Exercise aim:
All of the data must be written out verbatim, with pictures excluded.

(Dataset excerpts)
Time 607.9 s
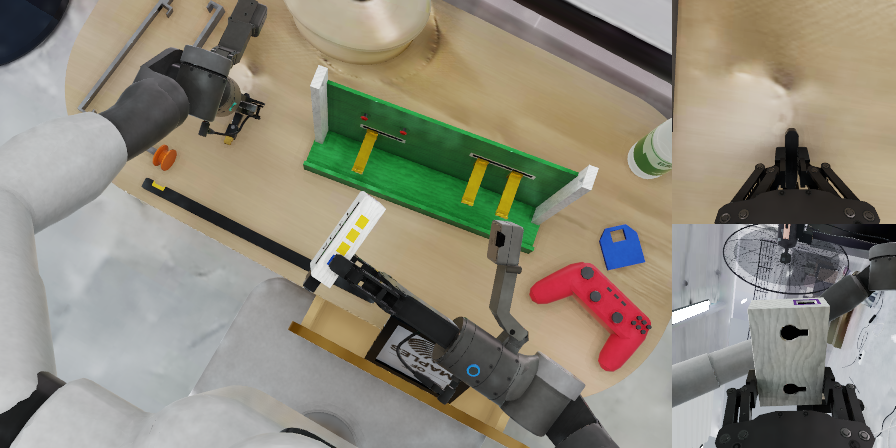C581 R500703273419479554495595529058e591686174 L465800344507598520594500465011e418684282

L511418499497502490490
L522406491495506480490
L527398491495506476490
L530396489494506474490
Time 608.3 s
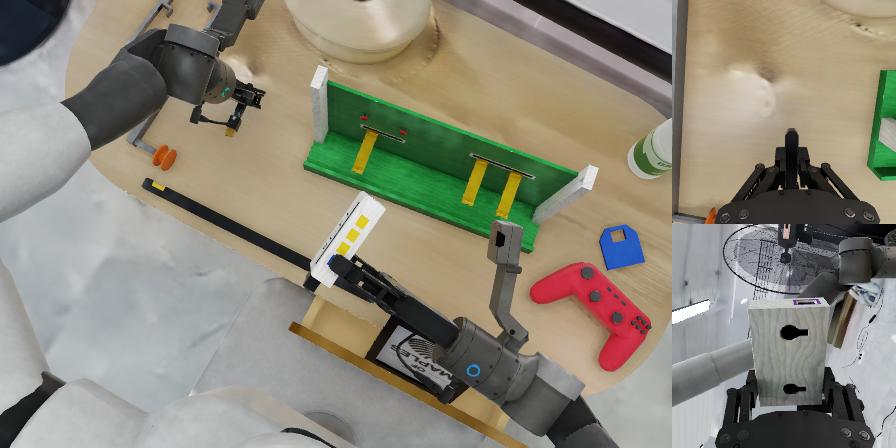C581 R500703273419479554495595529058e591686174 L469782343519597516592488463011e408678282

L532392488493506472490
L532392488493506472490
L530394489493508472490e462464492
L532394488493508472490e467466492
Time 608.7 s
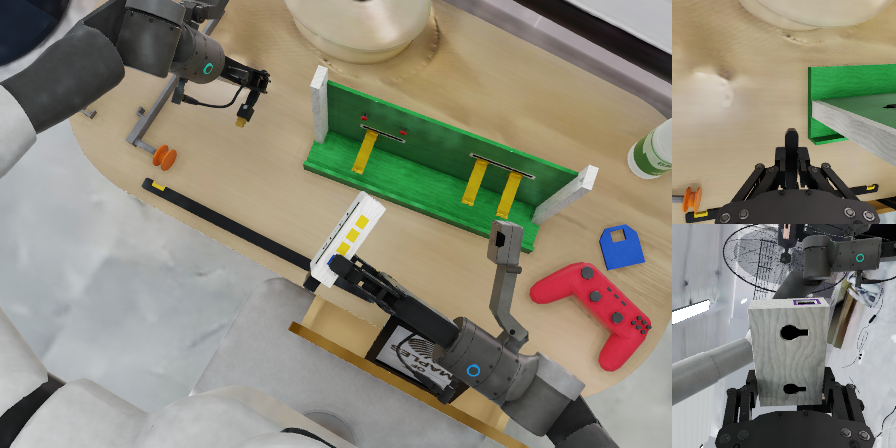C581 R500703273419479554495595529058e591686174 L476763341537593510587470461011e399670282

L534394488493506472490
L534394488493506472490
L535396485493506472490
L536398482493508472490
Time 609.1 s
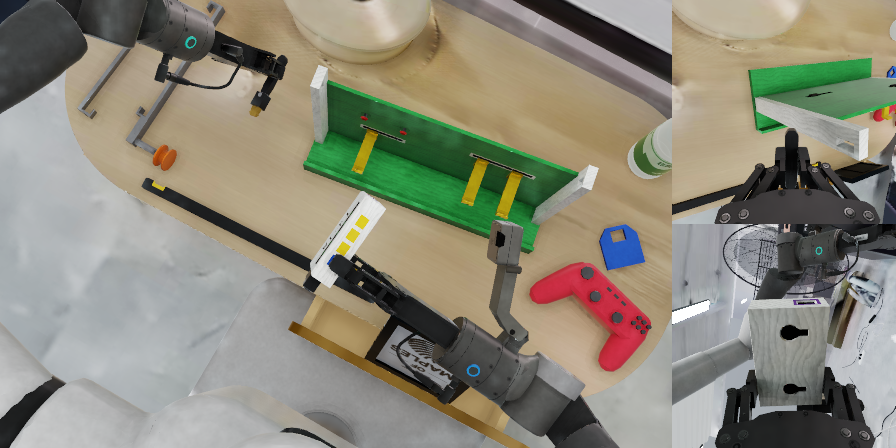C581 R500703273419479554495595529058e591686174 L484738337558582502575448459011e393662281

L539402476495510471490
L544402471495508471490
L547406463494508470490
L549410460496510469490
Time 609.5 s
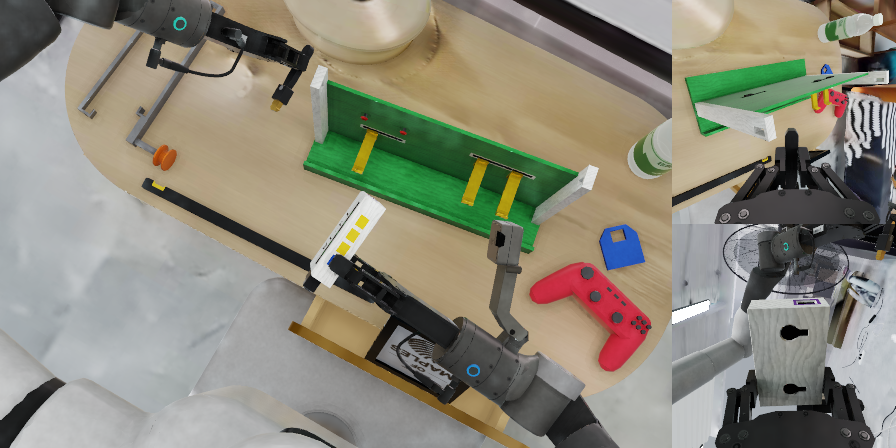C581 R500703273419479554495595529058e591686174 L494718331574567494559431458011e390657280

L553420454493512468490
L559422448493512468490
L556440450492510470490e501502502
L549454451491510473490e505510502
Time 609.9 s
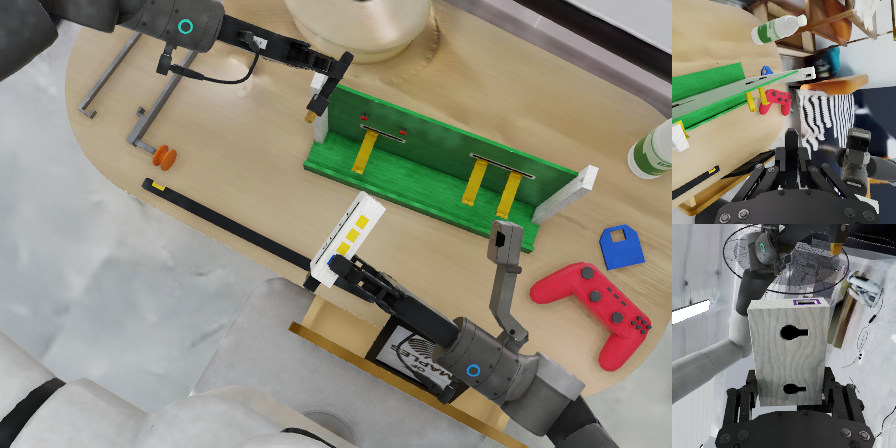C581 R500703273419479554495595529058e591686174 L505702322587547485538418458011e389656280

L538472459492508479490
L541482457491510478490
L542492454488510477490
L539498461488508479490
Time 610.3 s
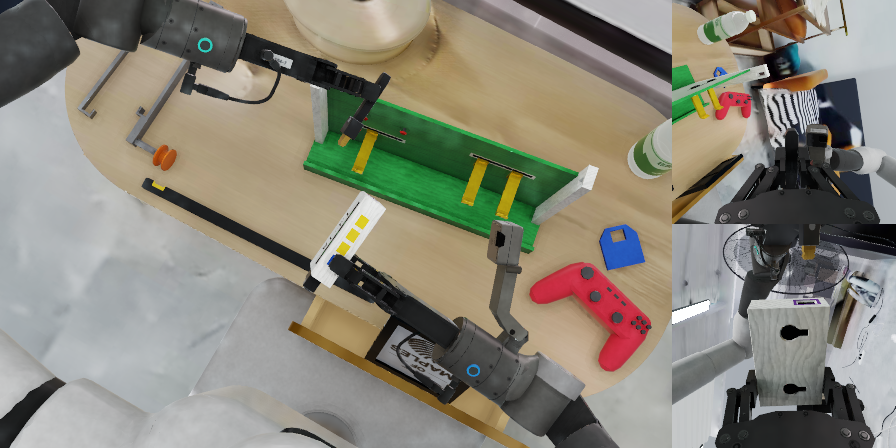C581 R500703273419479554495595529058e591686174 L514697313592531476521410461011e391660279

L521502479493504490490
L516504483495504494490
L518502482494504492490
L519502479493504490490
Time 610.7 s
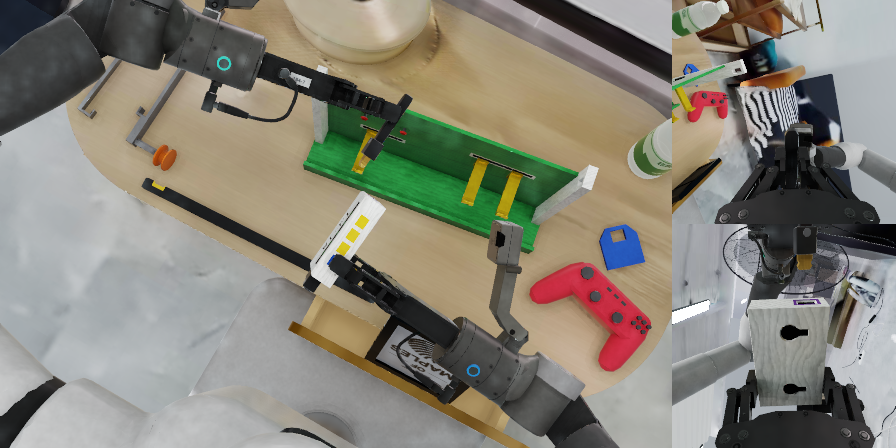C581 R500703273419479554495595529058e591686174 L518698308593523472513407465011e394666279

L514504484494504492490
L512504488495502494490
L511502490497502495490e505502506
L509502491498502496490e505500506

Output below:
Time 607.9 s
C581 R500703273419479554495595529058e591686174 L465800344507598520594500465011e418684282

L511418499497502490490
L522406491495506480490
L527398491495506476490
L530396489494506474490
Time 608.3 s
C581 R500703273419479554495595529058e591686174 L469782343519597516592488463011e408678282

L532392488493506472490
L532392488493506472490
L530394489493508472490e462464492
L532394488493508472490e467466492
Time 608.7 s
C581 R500703273419479554495595529058e591686174 L476763341537593510587470461011e399670282

L534394488493506472490
L534394488493506472490
L535396485493506472490
L536398482493508472490
Time 609.1 s
C581 R500703273419479554495595529058e591686174 L484738337558582502575448459011e393662281

L539402476495510471490
L544402471495508471490
L547406463494508470490
L549410460496510469490
Time 609.5 s
C581 R500703273419479554495595529058e591686174 L494718331574567494559431458011e390657280

L553420454493512468490
L559422448493512468490
L556440450492510470490e501502502
L549454451491510473490e505510502
Time 609.9 s
C581 R500703273419479554495595529058e591686174 L505702322587547485538418458011e389656280

L538472459492508479490
L541482457491510478490
L542492454488510477490
L539498461488508479490
Time 610.3 s
C581 R500703273419479554495595529058e591686174 L514697313592531476521410461011e391660279

L521502479493504490490
L516504483495504494490
L518502482494504492490
L519502479493504490490
Time 610.7 s
C581 R500703273419479554495595529058e591686174 L518698308593523472513407465011e394666279

L514504484494504492490
L512504488495502494490
L511502490497502495490e505502506
L509502491498502496490e505500506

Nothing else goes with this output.